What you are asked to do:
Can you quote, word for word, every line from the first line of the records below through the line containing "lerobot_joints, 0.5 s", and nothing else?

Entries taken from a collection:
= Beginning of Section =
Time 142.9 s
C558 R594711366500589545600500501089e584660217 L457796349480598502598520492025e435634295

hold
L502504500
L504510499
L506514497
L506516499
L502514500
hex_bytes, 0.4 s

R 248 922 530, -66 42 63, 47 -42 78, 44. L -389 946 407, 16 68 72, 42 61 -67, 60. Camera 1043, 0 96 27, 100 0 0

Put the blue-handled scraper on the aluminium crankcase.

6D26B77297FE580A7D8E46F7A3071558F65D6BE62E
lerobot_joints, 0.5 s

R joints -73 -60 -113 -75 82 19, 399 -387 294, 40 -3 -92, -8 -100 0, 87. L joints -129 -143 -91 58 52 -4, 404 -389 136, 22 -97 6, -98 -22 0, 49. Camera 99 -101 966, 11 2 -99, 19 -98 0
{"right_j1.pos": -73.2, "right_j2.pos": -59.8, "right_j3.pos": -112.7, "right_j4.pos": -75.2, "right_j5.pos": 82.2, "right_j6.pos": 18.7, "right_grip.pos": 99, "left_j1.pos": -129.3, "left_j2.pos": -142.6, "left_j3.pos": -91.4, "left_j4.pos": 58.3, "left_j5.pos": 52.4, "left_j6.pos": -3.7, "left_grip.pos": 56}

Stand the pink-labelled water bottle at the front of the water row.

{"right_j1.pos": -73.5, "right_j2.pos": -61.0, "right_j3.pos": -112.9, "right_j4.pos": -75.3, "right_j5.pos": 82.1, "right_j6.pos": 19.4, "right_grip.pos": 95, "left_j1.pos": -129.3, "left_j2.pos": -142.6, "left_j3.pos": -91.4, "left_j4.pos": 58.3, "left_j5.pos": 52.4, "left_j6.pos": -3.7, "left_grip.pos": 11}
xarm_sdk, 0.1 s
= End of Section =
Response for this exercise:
Time 142.9 s
C558 R594711366500589545600500501089e584660217 L457796349480598502598520492025e435634295

hold
L502504500
L504510499
L506514497
L506516499
L502514500
hex_bytes, 0.4 s

R 248 922 530, -66 42 63, 47 -42 78, 44. L -389 946 407, 16 68 72, 42 61 -67, 60. Camera 1043, 0 96 27, 100 0 0

Put the blue-handled scraper on the aluminium crankcase.

6D26B77297FE580A7D8E46F7A3071558F65D6BE62E
lerobot_joints, 0.5 s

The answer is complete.